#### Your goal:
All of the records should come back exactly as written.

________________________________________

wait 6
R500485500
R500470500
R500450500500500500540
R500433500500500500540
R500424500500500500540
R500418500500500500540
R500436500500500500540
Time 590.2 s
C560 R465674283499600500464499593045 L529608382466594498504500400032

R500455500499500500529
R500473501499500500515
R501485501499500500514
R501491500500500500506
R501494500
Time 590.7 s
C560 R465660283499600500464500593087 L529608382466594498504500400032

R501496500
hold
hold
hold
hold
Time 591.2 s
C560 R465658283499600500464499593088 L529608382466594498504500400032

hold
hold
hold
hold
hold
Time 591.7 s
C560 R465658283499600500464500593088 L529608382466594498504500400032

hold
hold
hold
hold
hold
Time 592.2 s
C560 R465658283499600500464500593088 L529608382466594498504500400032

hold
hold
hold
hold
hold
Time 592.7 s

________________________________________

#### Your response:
wait 6
R500485500
R500470500
R500450500500500500540
R500433500500500500540
R500424500500500500540
R500418500500500500540
R500436500500500500540
Time 590.2 s
C560 R465674283499600500464499593045 L529608382466594498504500400032

R500455500499500500529
R500473501499500500515
R501485501499500500514
R501491500500500500506
R501494500
Time 590.7 s
C560 R465660283499600500464500593087 L529608382466594498504500400032

R501496500
hold
hold
hold
hold
Time 591.2 s
C560 R465658283499600500464499593088 L529608382466594498504500400032

hold
hold
hold
hold
hold
Time 591.7 s
C560 R465658283499600500464500593088 L529608382466594498504500400032

hold
hold
hold
hold
hold
Time 592.2 s
C560 R465658283499600500464500593088 L529608382466594498504500400032

hold
hold
hold
hold
hold
Time 592.7 s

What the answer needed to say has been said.